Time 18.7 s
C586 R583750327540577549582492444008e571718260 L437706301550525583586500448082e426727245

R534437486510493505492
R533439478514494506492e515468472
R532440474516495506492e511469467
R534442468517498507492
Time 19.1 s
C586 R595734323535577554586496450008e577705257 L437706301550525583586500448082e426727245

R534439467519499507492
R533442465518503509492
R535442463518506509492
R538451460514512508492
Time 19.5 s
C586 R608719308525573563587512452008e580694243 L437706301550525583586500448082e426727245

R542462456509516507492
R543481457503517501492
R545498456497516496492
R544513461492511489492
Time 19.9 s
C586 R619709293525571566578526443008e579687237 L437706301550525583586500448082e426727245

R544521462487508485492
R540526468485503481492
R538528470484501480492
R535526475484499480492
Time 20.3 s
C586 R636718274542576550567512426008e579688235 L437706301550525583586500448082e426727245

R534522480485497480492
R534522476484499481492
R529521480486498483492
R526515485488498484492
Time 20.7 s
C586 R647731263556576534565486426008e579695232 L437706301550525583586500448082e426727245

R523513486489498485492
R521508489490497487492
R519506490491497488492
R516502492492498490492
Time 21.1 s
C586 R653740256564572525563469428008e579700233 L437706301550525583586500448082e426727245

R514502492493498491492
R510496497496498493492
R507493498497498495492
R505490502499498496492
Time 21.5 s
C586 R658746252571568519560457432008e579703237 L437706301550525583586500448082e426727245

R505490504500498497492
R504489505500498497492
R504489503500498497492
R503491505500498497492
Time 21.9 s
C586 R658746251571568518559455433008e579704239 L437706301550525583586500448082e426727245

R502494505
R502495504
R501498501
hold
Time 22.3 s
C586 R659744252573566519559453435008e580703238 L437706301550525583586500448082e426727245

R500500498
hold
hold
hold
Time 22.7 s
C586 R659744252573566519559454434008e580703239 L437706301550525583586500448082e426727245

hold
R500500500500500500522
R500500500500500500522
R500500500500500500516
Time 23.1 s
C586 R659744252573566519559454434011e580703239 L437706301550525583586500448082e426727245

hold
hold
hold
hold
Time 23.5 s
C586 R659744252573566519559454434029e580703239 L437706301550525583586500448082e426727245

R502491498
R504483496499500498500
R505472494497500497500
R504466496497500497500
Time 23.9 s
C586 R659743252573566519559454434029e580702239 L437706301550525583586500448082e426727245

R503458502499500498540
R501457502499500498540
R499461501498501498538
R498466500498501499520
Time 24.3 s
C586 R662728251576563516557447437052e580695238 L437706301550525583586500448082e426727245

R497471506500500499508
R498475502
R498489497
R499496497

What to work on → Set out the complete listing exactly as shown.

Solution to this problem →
Time 18.7 s
C586 R583750327540577549582492444008e571718260 L437706301550525583586500448082e426727245

R534437486510493505492
R533439478514494506492e515468472
R532440474516495506492e511469467
R534442468517498507492
Time 19.1 s
C586 R595734323535577554586496450008e577705257 L437706301550525583586500448082e426727245

R534439467519499507492
R533442465518503509492
R535442463518506509492
R538451460514512508492
Time 19.5 s
C586 R608719308525573563587512452008e580694243 L437706301550525583586500448082e426727245

R542462456509516507492
R543481457503517501492
R545498456497516496492
R544513461492511489492
Time 19.9 s
C586 R619709293525571566578526443008e579687237 L437706301550525583586500448082e426727245

R544521462487508485492
R540526468485503481492
R538528470484501480492
R535526475484499480492
Time 20.3 s
C586 R636718274542576550567512426008e579688235 L437706301550525583586500448082e426727245

R534522480485497480492
R534522476484499481492
R529521480486498483492
R526515485488498484492
Time 20.7 s
C586 R647731263556576534565486426008e579695232 L437706301550525583586500448082e426727245

R523513486489498485492
R521508489490497487492
R519506490491497488492
R516502492492498490492
Time 21.1 s
C586 R653740256564572525563469428008e579700233 L437706301550525583586500448082e426727245

R514502492493498491492
R510496497496498493492
R507493498497498495492
R505490502499498496492
Time 21.5 s
C586 R658746252571568519560457432008e579703237 L437706301550525583586500448082e426727245

R505490504500498497492
R504489505500498497492
R504489503500498497492
R503491505500498497492
Time 21.9 s
C586 R658746251571568518559455433008e579704239 L437706301550525583586500448082e426727245

R502494505
R502495504
R501498501
hold
Time 22.3 s
C586 R659744252573566519559453435008e580703238 L437706301550525583586500448082e426727245

R500500498
hold
hold
hold
Time 22.7 s
C586 R659744252573566519559454434008e580703239 L437706301550525583586500448082e426727245

hold
R500500500500500500522
R500500500500500500522
R500500500500500500516
Time 23.1 s
C586 R659744252573566519559454434011e580703239 L437706301550525583586500448082e426727245

hold
hold
hold
hold
Time 23.5 s
C586 R659744252573566519559454434029e580703239 L437706301550525583586500448082e426727245

R502491498
R504483496499500498500
R505472494497500497500
R504466496497500497500
Time 23.9 s
C586 R659743252573566519559454434029e580702239 L437706301550525583586500448082e426727245

R503458502499500498540
R501457502499500498540
R499461501498501498538
R498466500498501499520
Time 24.3 s
C586 R662728251576563516557447437052e580695238 L437706301550525583586500448082e426727245

R497471506500500499508
R498475502
R498489497
R499496497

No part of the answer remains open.